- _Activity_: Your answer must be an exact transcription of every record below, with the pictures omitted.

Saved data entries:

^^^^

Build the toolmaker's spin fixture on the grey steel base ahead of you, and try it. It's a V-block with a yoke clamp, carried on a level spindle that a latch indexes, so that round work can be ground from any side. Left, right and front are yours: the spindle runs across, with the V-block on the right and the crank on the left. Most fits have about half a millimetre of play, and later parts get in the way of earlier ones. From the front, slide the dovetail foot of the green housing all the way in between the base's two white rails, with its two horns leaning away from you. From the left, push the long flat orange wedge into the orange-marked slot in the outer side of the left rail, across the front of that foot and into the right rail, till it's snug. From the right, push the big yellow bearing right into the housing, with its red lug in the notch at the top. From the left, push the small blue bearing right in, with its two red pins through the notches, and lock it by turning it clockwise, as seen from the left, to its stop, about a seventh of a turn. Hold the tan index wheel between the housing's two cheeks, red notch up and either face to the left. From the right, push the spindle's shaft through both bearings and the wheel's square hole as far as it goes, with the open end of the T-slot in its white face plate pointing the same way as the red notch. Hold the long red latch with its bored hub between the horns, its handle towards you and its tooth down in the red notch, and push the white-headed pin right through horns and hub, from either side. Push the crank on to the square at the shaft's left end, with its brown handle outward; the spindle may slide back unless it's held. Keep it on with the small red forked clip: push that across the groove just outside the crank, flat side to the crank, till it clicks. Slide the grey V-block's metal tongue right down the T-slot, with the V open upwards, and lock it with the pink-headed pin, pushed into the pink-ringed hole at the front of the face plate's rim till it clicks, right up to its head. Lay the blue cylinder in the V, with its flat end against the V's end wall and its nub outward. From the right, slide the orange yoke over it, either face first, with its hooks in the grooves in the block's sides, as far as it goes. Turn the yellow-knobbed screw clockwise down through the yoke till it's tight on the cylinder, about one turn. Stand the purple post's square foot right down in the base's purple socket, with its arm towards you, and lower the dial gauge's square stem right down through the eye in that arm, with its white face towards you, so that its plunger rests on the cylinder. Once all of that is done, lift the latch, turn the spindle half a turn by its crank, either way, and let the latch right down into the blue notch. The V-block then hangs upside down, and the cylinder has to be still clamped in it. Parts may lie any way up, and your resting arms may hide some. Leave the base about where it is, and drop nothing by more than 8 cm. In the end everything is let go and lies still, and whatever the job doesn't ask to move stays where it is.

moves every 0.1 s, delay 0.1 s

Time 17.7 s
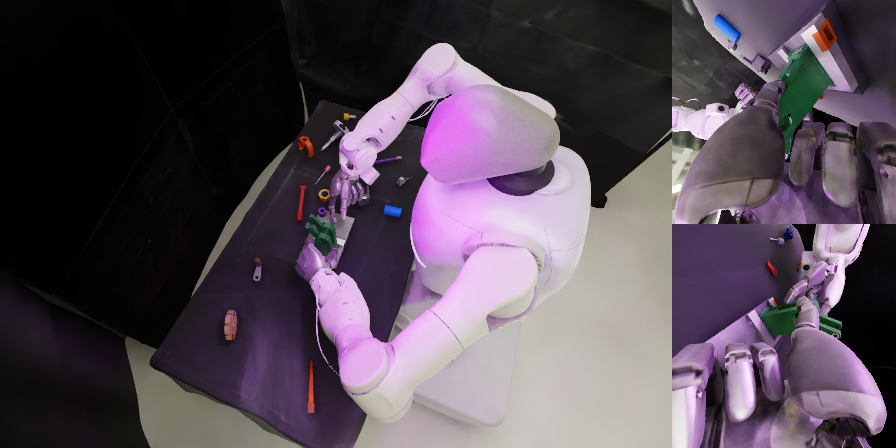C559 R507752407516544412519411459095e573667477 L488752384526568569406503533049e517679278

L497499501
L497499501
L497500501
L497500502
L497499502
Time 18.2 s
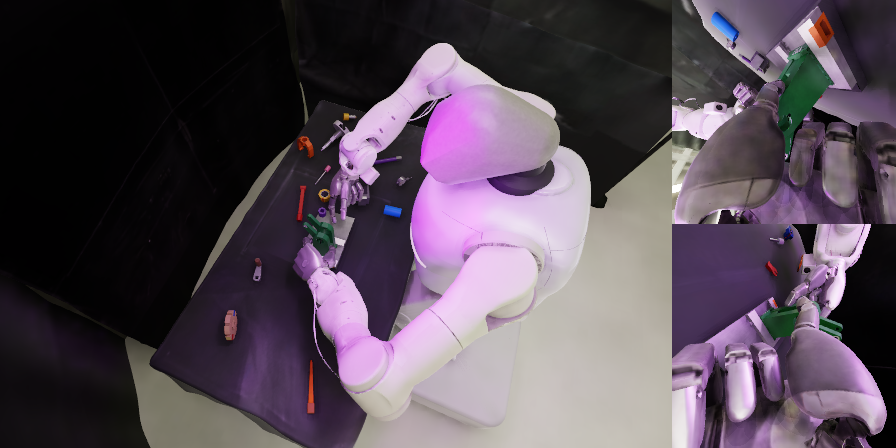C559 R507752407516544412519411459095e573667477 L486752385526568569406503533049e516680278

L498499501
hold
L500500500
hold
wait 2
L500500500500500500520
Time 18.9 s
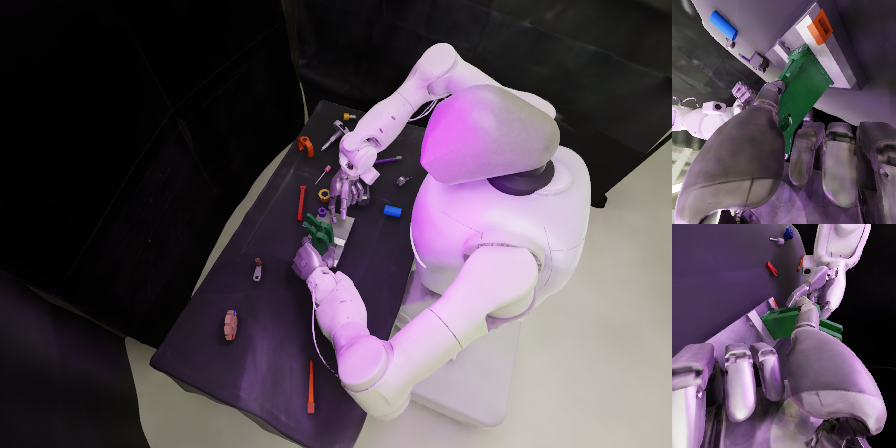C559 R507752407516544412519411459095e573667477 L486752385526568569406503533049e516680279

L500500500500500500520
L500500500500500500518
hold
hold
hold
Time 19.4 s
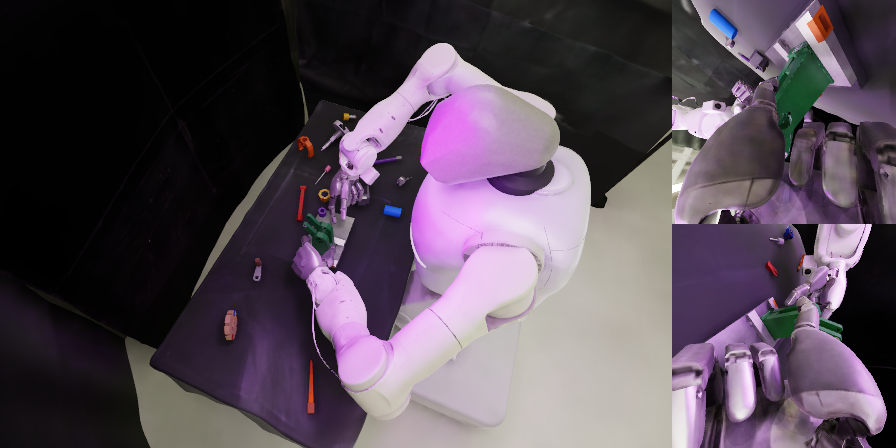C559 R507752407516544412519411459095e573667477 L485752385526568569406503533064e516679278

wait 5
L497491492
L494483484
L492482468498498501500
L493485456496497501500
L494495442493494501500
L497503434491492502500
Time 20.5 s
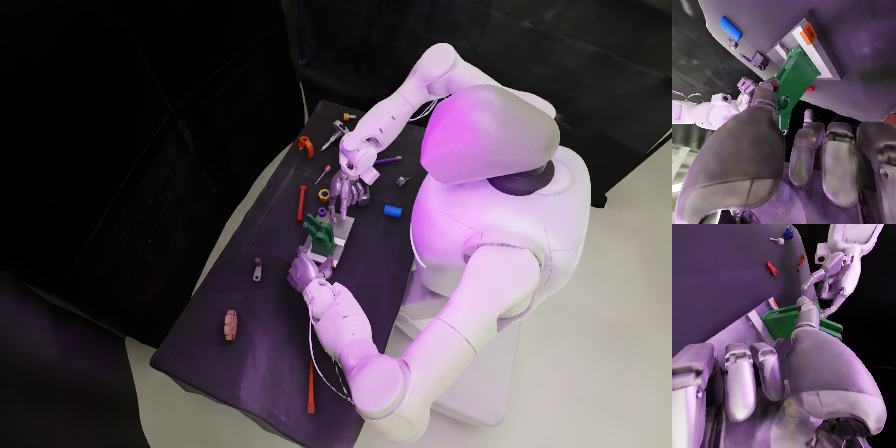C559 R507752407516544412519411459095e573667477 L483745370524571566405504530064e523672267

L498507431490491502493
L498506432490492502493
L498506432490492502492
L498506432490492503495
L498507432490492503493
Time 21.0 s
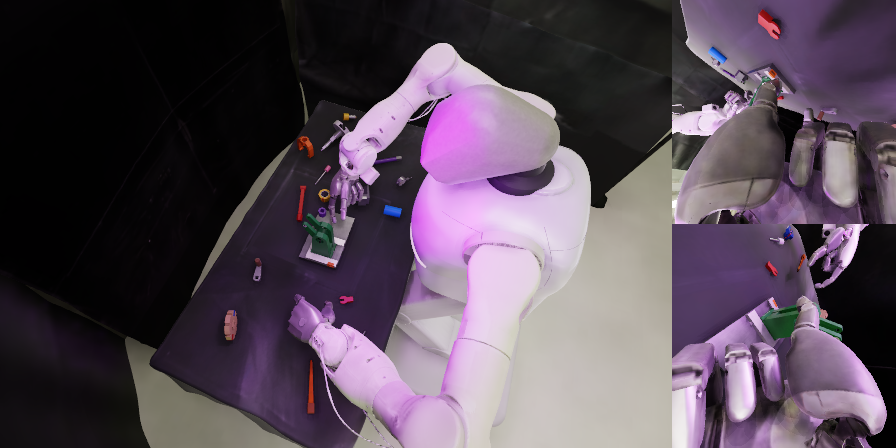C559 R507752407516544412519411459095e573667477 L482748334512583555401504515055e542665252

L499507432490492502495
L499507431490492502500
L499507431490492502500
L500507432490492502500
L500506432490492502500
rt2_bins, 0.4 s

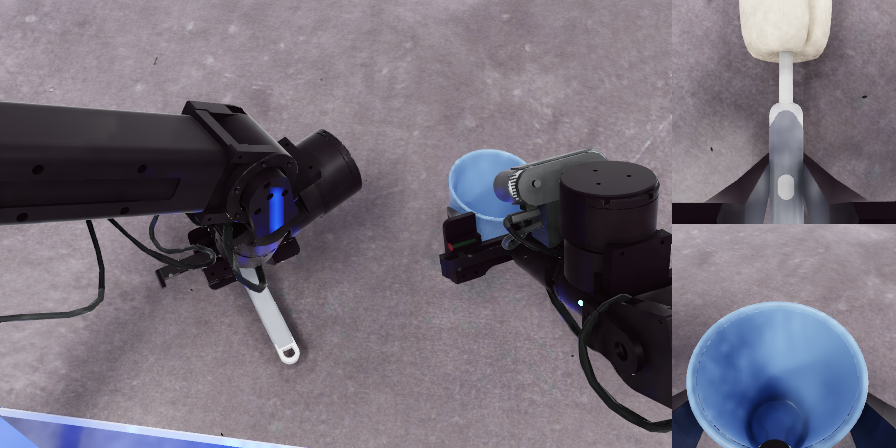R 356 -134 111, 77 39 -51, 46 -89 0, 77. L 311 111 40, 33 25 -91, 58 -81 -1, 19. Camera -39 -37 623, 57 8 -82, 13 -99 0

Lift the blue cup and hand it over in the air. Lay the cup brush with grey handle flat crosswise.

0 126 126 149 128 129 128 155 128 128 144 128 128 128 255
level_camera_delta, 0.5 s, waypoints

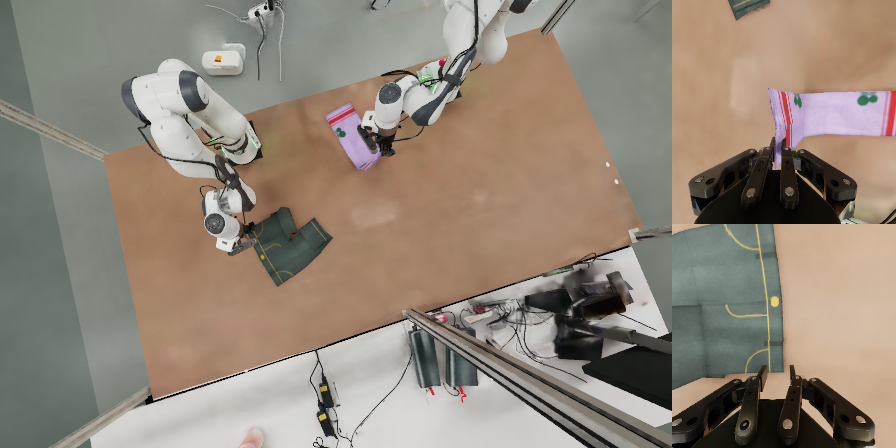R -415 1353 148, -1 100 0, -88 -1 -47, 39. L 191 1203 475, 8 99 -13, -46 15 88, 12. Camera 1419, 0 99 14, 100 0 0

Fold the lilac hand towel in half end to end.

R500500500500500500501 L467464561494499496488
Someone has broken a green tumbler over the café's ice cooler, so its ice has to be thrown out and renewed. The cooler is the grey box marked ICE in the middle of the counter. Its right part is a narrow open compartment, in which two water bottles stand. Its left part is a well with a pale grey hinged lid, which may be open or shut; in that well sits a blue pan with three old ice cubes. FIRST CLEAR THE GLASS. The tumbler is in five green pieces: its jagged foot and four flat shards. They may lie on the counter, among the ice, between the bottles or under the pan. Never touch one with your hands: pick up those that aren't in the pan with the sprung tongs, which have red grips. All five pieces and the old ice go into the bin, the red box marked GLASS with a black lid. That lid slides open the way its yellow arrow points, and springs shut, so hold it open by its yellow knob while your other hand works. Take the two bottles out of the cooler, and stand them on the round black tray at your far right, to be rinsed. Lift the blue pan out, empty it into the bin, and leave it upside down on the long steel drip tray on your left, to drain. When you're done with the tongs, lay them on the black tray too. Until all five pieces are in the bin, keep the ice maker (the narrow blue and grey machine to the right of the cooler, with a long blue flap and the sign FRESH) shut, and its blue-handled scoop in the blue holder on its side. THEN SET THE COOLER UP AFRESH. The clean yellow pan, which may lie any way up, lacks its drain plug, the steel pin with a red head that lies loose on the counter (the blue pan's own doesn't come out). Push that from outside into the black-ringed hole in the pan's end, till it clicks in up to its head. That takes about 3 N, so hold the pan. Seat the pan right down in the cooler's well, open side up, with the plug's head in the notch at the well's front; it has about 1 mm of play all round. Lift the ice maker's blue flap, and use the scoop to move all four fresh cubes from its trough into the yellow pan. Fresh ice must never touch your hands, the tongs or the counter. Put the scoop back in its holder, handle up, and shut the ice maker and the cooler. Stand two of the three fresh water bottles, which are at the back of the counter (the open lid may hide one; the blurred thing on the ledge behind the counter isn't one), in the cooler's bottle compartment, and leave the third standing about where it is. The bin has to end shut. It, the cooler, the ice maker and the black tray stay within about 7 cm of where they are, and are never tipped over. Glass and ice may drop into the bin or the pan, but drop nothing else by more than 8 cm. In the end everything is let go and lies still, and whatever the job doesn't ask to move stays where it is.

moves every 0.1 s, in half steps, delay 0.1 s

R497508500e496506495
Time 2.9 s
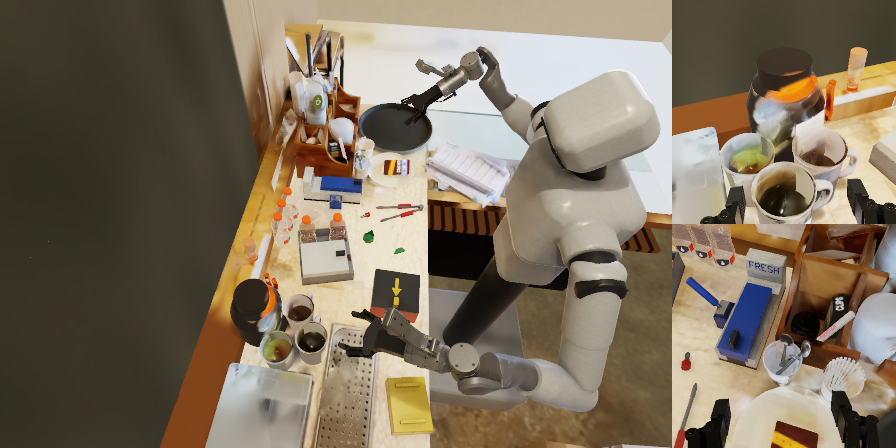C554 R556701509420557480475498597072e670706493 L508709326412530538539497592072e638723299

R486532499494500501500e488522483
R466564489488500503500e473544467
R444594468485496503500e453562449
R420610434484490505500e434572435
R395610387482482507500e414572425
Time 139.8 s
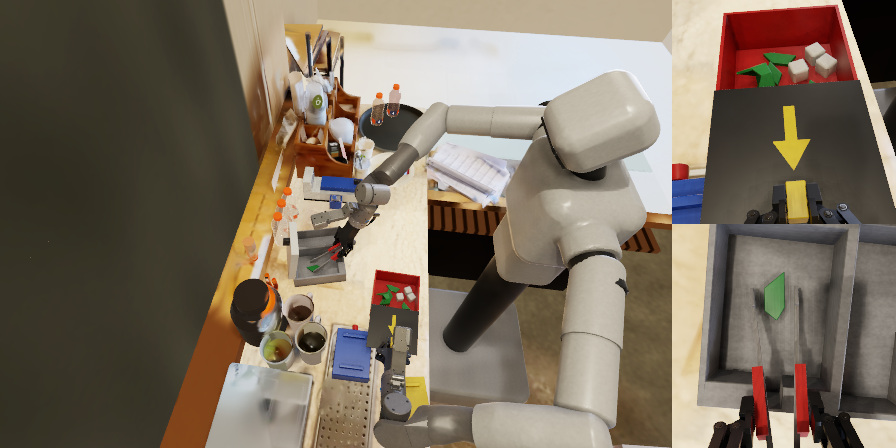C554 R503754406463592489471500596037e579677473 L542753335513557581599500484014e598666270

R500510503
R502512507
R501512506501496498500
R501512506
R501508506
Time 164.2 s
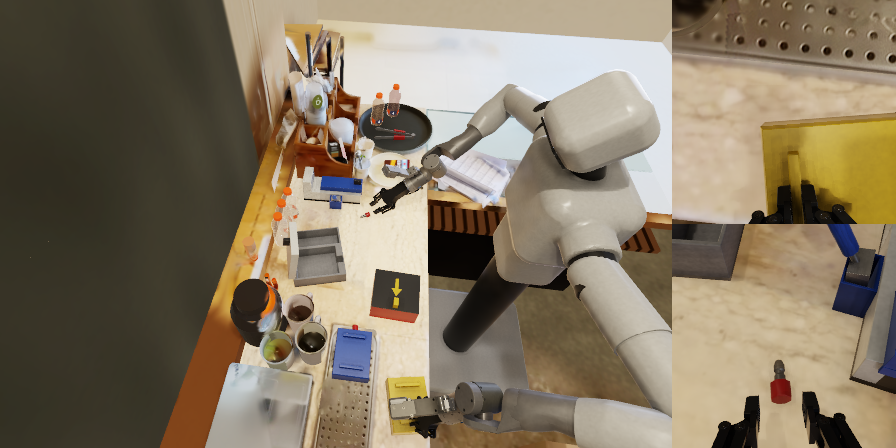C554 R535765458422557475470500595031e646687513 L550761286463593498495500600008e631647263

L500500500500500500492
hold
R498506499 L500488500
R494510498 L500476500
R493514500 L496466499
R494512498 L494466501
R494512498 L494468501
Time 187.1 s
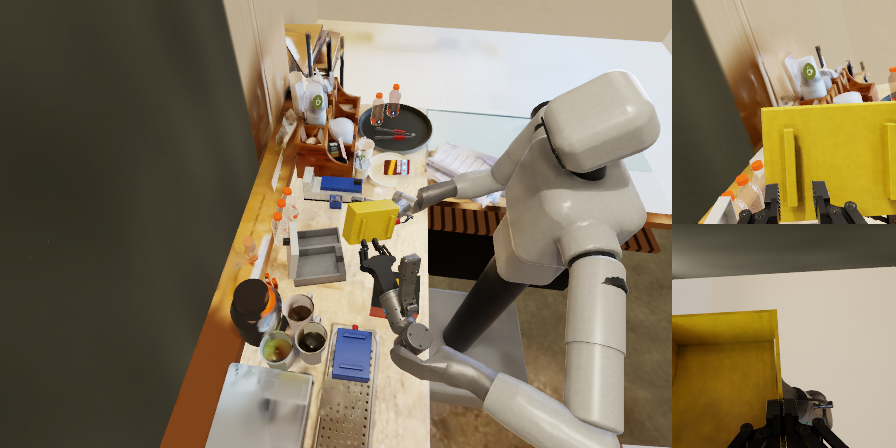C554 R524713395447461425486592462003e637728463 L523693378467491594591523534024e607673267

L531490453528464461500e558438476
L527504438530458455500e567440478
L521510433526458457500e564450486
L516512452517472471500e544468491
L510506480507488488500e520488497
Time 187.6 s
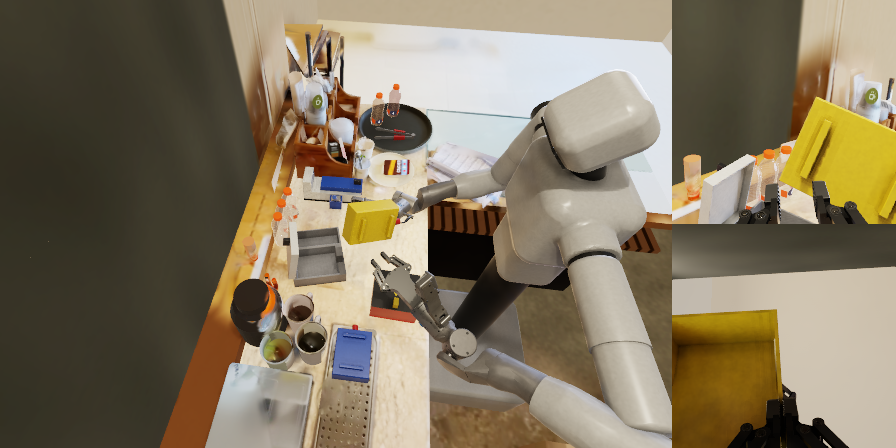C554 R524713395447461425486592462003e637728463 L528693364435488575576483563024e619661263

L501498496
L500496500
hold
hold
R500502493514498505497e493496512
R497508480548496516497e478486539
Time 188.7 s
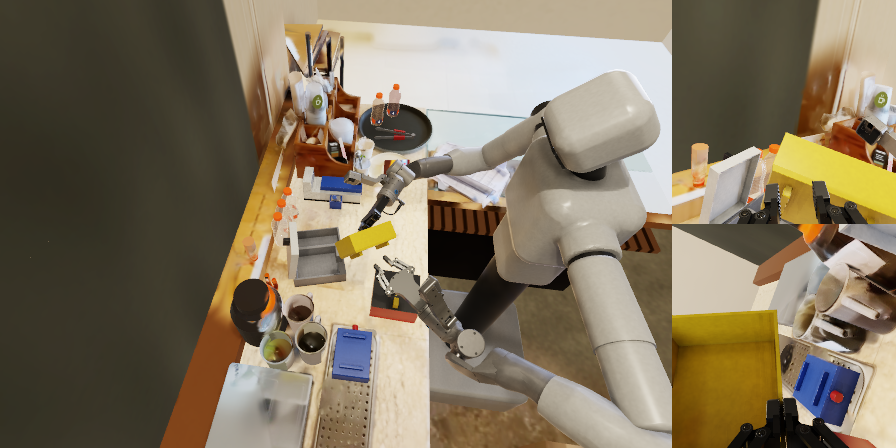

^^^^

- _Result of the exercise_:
Build the toolmaker's spin fixture on the grey steel base ahead of you, and try it. It's a V-block with a yoke clamp, carried on a level spindle that a latch indexes, so that round work can be ground from any side. Left, right and front are yours: the spindle runs across, with the V-block on the right and the crank on the left. Most fits have about half a millimetre of play, and later parts get in the way of earlier ones. From the front, slide the dovetail foot of the green housing all the way in between the base's two white rails, with its two horns leaning away from you. From the left, push the long flat orange wedge into the orange-marked slot in the outer side of the left rail, across the front of that foot and into the right rail, till it's snug. From the right, push the big yellow bearing right into the housing, with its red lug in the notch at the top. From the left, push the small blue bearing right in, with its two red pins through the notches, and lock it by turning it clockwise, as seen from the left, to its stop, about a seventh of a turn. Hold the tan index wheel between the housing's two cheeks, red notch up and either face to the left. From the right, push the spindle's shaft through both bearings and the wheel's square hole as far as it goes, with the open end of the T-slot in its white face plate pointing the same way as the red notch. Hold the long red latch with its bored hub between the horns, its handle towards you and its tooth down in the red notch, and push the white-headed pin right through horns and hub, from either side. Push the crank on to the square at the shaft's left end, with its brown handle outward; the spindle may slide back unless it's held. Keep it on with the small red forked clip: push that across the groove just outside the crank, flat side to the crank, till it clicks. Slide the grey V-block's metal tongue right down the T-slot, with the V open upwards, and lock it with the pink-headed pin, pushed into the pink-ringed hole at the front of the face plate's rim till it clicks, right up to its head. Lay the blue cylinder in the V, with its flat end against the V's end wall and its nub outward. From the right, slide the orange yoke over it, either face first, with its hooks in the grooves in the block's sides, as far as it goes. Turn the yellow-knobbed screw clockwise down through the yoke till it's tight on the cylinder, about one turn. Stand the purple post's square foot right down in the base's purple socket, with its arm towards you, and lower the dial gauge's square stem right down through the eye in that arm, with its white face towards you, so that its plunger rests on the cylinder. Once all of that is done, lift the latch, turn the spindle half a turn by its crank, either way, and let the latch right down into the blue notch. The V-block then hangs upside down, and the cylinder has to be still clamped in it. Parts may lie any way up, and your resting arms may hide some. Leave the base about where it is, and drop nothing by more than 8 cm. In the end everything is let go and lies still, and whatever the job doesn't ask to move stays where it is.

moves every 0.1 s, delay 0.1 s

Time 17.7 s
C559 R507752407516544412519411459095e573667477 L488752384526568569406503533049e517679278

L497499501
L497499501
L497500501
L497500502
L497499502
Time 18.2 s
C559 R507752407516544412519411459095e573667477 L486752385526568569406503533049e516680278

L498499501
hold
L500500500
hold
wait 2
L500500500500500500520
Time 18.9 s
C559 R507752407516544412519411459095e573667477 L486752385526568569406503533049e516680279

L500500500500500500520
L500500500500500500518
hold
hold
hold
Time 19.4 s
C559 R507752407516544412519411459095e573667477 L485752385526568569406503533064e516679278

wait 5
L497491492
L494483484
L492482468498498501500
L493485456496497501500
L494495442493494501500
L497503434491492502500
Time 20.5 s
C559 R507752407516544412519411459095e573667477 L483745370524571566405504530064e523672267

L498507431490491502493
L498506432490492502493
L498506432490492502492
L498506432490492503495
L498507432490492503493
Time 21.0 s
C559 R507752407516544412519411459095e573667477 L482748334512583555401504515055e542665252

L499507432490492502495
L499507431490492502500
L499507431490492502500
L500507432490492502500
L500506432490492502500
rt2_bins, 0.4 s

R 356 -134 111, 77 39 -51, 46 -89 0, 77. L 311 111 40, 33 25 -91, 58 -81 -1, 19. Camera -39 -37 623, 57 8 -82, 13 -99 0

Lift the blue cup and hand it over in the air. Lay the cup brush with grey handle flat crosswise.

0 126 126 149 128 129 128 155 128 128 144 128 128 128 255
level_camera_delta, 0.5 s, waypoints

R -415 1353 148, -1 100 0, -88 -1 -47, 39. L 191 1203 475, 8 99 -13, -46 15 88, 12. Camera 1419, 0 99 14, 100 0 0

Fold the lilac hand towel in half end to end.

R500500500500500500501 L467464561494499496488
Someone has broken a green tumbler over the café's ice cooler, so its ice has to be thrown out and renewed. The cooler is the grey box marked ICE in the middle of the counter. Its right part is a narrow open compartment, in which two water bottles stand. Its left part is a well with a pale grey hinged lid, which may be open or shut; in that well sits a blue pan with three old ice cubes. FIRST CLEAR THE GLASS. The tumbler is in five green pieces: its jagged foot and four flat shards. They may lie on the counter, among the ice, between the bottles or under the pan. Never touch one with your hands: pick up those that aren't in the pan with the sprung tongs, which have red grips. All five pieces and the old ice go into the bin, the red box marked GLASS with a black lid. That lid slides open the way its yellow arrow points, and springs shut, so hold it open by its yellow knob while your other hand works. Take the two bottles out of the cooler, and stand them on the round black tray at your far right, to be rinsed. Lift the blue pan out, empty it into the bin, and leave it upside down on the long steel drip tray on your left, to drain. When you're done with the tongs, lay them on the black tray too. Until all five pieces are in the bin, keep the ice maker (the narrow blue and grey machine to the right of the cooler, with a long blue flap and the sign FRESH) shut, and its blue-handled scoop in the blue holder on its side. THEN SET THE COOLER UP AFRESH. The clean yellow pan, which may lie any way up, lacks its drain plug, the steel pin with a red head that lies loose on the counter (the blue pan's own doesn't come out). Push that from outside into the black-ringed hole in the pan's end, till it clicks in up to its head. That takes about 3 N, so hold the pan. Seat the pan right down in the cooler's well, open side up, with the plug's head in the notch at the well's front; it has about 1 mm of play all round. Lift the ice maker's blue flap, and use the scoop to move all four fresh cubes from its trough into the yellow pan. Fresh ice must never touch your hands, the tongs or the counter. Put the scoop back in its holder, handle up, and shut the ice maker and the cooler. Stand two of the three fresh water bottles, which are at the back of the counter (the open lid may hide one; the blurred thing on the ledge behind the counter isn't one), in the cooler's bottle compartment, and leave the third standing about where it is. The bin has to end shut. It, the cooler, the ice maker and the black tray stay within about 7 cm of where they are, and are never tipped over. Glass and ice may drop into the bin or the pan, but drop nothing else by more than 8 cm. In the end everything is let go and lies still, and whatever the job doesn't ask to move stays where it is.

moves every 0.1 s, in half steps, delay 0.1 s

R497508500e496506495
Time 2.9 s
C554 R556701509420557480475498597072e670706493 L508709326412530538539497592072e638723299

R486532499494500501500e488522483
R466564489488500503500e473544467
R444594468485496503500e453562449
R420610434484490505500e434572435
R395610387482482507500e414572425
Time 139.8 s
C554 R503754406463592489471500596037e579677473 L542753335513557581599500484014e598666270

R500510503
R502512507
R501512506501496498500
R501512506
R501508506
Time 164.2 s
C554 R535765458422557475470500595031e646687513 L550761286463593498495500600008e631647263

L500500500500500500492
hold
R498506499 L500488500
R494510498 L500476500
R493514500 L496466499
R494512498 L494466501
R494512498 L494468501
Time 187.1 s
C554 R524713395447461425486592462003e637728463 L523693378467491594591523534024e607673267

L531490453528464461500e558438476
L527504438530458455500e567440478
L521510433526458457500e564450486
L516512452517472471500e544468491
L510506480507488488500e520488497
Time 187.6 s
C554 R524713395447461425486592462003e637728463 L528693364435488575576483563024e619661263

L501498496
L500496500
hold
hold
R500502493514498505497e493496512
R497508480548496516497e478486539
Time 188.7 s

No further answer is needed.